Die Kollegin, die für Oper und Klassik zuständig ist, kann kurzfristig nicht zur Premiere. Was tun? Genau, den Filmheini hinschicken. Da ich schon mal in einer Oper war und weiß, dass es dort gesitteter zugeht als im Kino, erspare ich Ihnen an dieser Stelle den Warum-gibt-es-kein-Popcorn-Gag. Geraschelt oder besser geklappert wurde bei der Premiere am 27. Februar auch. Zwar nicht mit Snacks, aber mit der neuen Rolex oder den geerbten Goldklunkern, aber das nur am Rande. Mir als Cineasten war »Die Csárdásfürstin« nicht sofort geläufig, aber meine Mutter erinnerte mich an die Verfilmung mit Marika Rökk unter der Regie von Georg Jacoby aus dem Jahr 1951. Ein Film, der außer den inhaltlichen Grundstrukturen wenig mit dieser Inszenierung gemeinsam hat.

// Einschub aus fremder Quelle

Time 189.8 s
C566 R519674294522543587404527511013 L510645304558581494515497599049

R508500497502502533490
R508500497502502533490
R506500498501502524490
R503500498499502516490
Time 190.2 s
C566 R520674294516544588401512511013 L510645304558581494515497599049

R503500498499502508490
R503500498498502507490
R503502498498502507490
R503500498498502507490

In der Operette mit Musik von Emmerich Kálmán und dem Libretto von Leo Stein und Bela Jenbach geht es um die gesellschaftliche Verstrickung der Bohemiens des Theaters mit dem vom Niedergang gezeichneten Adel. Die Handlung spiegelt deutlich die Entstehungszeit des Stückes, Uraufführung am 19. November 1915 in Wien, wider: Der Erste Weltkrieg wirft seine Schatten über das scheinbar unbeschwert-lustige Leben des Varietés.

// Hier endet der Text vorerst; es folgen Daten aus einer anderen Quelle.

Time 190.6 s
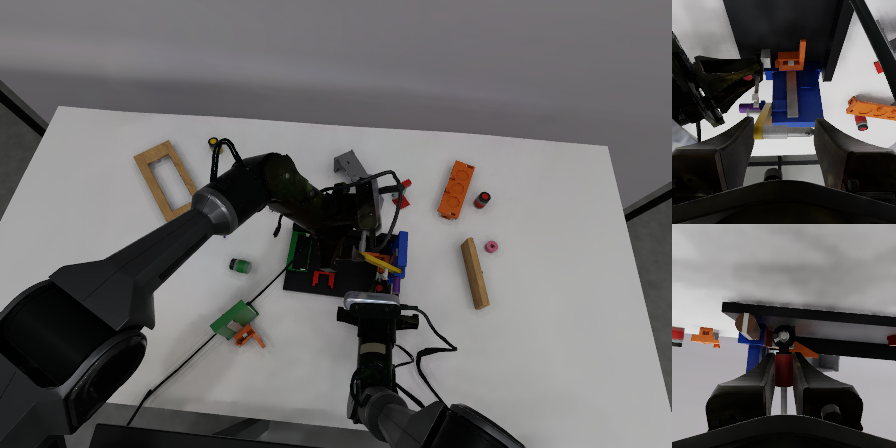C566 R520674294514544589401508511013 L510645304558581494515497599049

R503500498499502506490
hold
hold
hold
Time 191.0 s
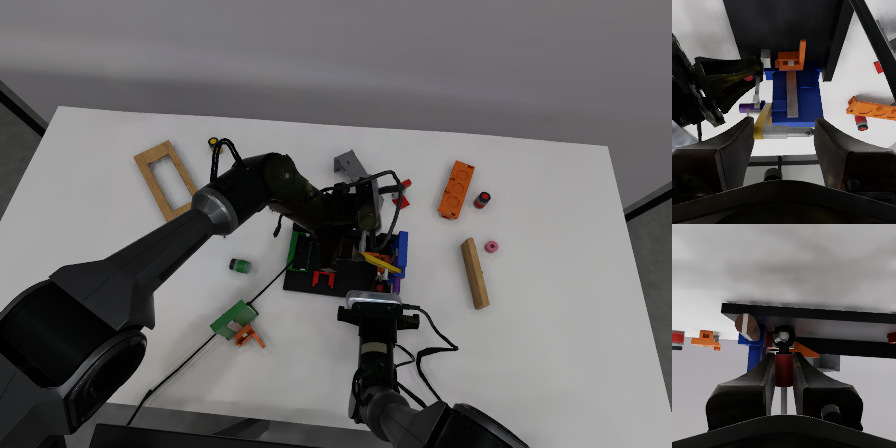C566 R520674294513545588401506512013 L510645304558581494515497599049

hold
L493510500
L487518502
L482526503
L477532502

Die Chansonnette Sylva (Judith Kuhn) und der adelige Edwin (Mathias Schulz) wollen heiraten, doch seine Eltern versuchen dies aus Gründen der Etikette mit aller Macht zu verhindern. Seine Nichte Stasi wäre eine viel adäquatere Gattin. Es braucht drei Akte, zahlreiche Enttäuschungen, Verstellungen und Kompromittierungen, bis alle Beteiligten vermeintlich ihr Glück gefunden haben. Am Ende hat Regisseur Pichler im wahrsten Sinne des Wortes einen Knall inszeniert, bei dem Brechterben wahrscheinlich in Ohnmacht gefallen wären. Urheberrechtsinhaberin Yvonne Kálmán aber blieb in der Reihe vor mir einfach lässig sitzen.

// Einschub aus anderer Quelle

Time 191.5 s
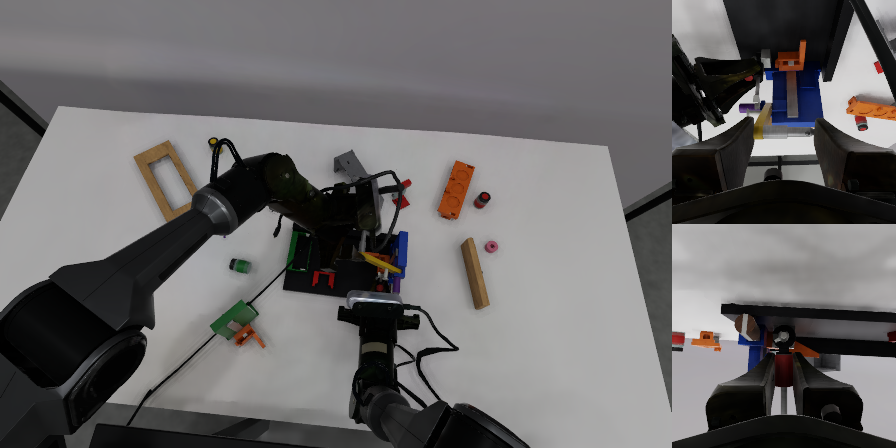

Besonders ist neben dem abschließenden Knall und seinen Folgen noch einiges mehr. Pichler strich die Ouvertüre und lässt Sylva Varescu begleitet von einer einzelnen Violine auftreten. Das Setting des ersten Akts: grauer Beton und schrill-bunte Gestalten des Nachlebens. Im zweiten Akt wird dieser Stil gebrochen, schicke Holzkulissen dominieren die pastell gekleidete noble Gesellschaft. Im dritten Akt wird Jan Freeses Bühnenbild dann völlig reduziert und Falk Bauers Kostüme kommen noch einmal wunderbar zur Geltung. Zur Geltung kommt auch Judith Kuhn, die souverän als charismatische und kühle Sexbombe des Nachtlebens überzeugt. Mathias Schulz als bohemienhafter Adelsspross kann da nicht immer mithalten.
Summa summarum eine Inszenierung, die die Federboa um, aber die kitschige Last von sich geworfen hat und damit nicht nur Freunden der Hochkultur, sondern auch Fans von Filmen wie »Cabaret« und »Moulin Rouge« einen unterhaltsamen und spannenden Abend bietet.